How does your eligibility depend on your age?

The age restriction for personal loans and loan eligibility are thought to be inversely related. The younger you are, the more likely it is that the loan-sanctioning process will go smoothly but might not always be the case, though. Let’s examine three aspects of personal loans where an applicant’s age is crucial.

Age and Loan Tenure: The loan term for personal loans typically ranges from a minimum of 1 year to a maximum of 5 years. In comparison to an older applicant, a younger applicant is thought to have more career and income options. As a result, if you are in your 20s rather than your 50s, you are more likely to qualify for a personal loan with a longer term. The loan’s term may also be extended in the case of a younger applicant which is not the case for older applicants. 

Loan Amount and Age: Similar to tenure, the age element also influences the loan amount that is accepted. In comparison to an older applicant, a younger applicant with a similar profile may authorized for a larger loan amount.

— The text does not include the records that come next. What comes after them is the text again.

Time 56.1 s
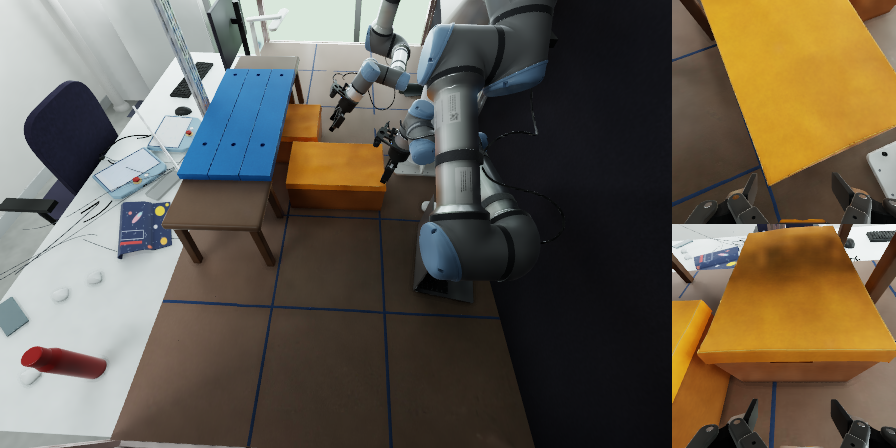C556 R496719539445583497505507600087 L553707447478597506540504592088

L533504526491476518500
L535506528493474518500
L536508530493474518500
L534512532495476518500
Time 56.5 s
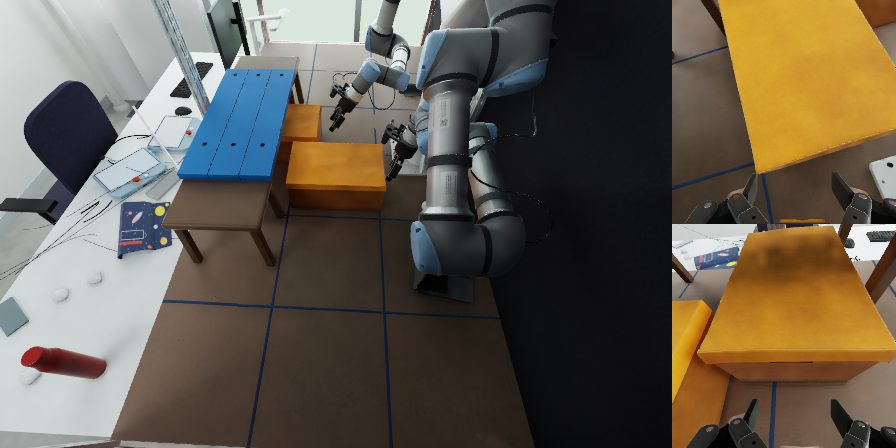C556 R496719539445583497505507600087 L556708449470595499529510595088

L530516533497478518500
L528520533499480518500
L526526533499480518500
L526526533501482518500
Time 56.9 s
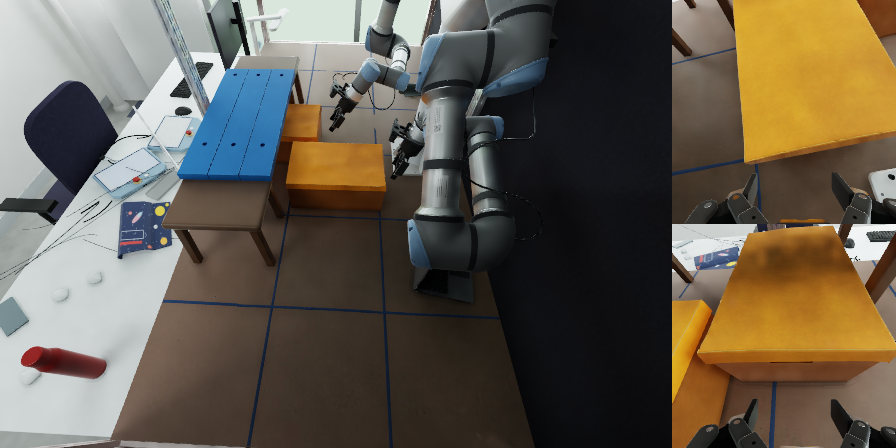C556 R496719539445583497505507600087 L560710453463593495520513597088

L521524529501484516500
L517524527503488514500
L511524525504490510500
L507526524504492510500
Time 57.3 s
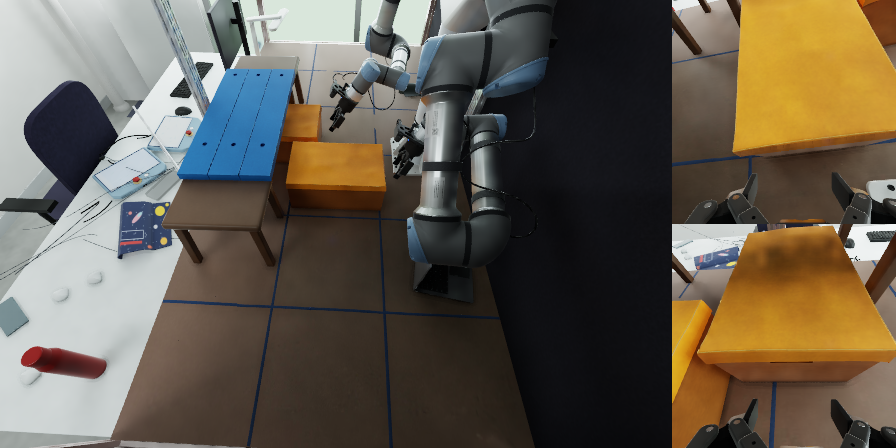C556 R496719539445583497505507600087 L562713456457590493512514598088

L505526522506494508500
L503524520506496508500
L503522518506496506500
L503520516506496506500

Interest Rate and Age: The interest rate that the lender offers is somewhat influenced by the applicant’s age. A few important elements, such as credit score, income, etc., determine the interest rate that is offered. A very young applicant may not have a decent income since they may be new to their employment or may not have a good credit score due to a lack of credit history, both of which could have a negative effect on the interest rate that is offered. Those with 5 to 10 years of job experience, on the other hand, are known to have a solid credit history, which might work to their advantage when negotiating interest rates.


Age should undoubtedly not be a barrier to embracing life to the fullest. Even the investors and financial counsellors learned through time that the fundamental idea that as you age, you should minimise risk was false. Age is just one of many variables that influence a person’s willingness to take risks. In general, lenders tend to steer clear of lending to people who are nearing their retirement age even if they have good check my credit score. It is because lenders favour borrowers who have a consistent source of income as they will be able to repay the loan when compared with someone who is about to retire or already has retired.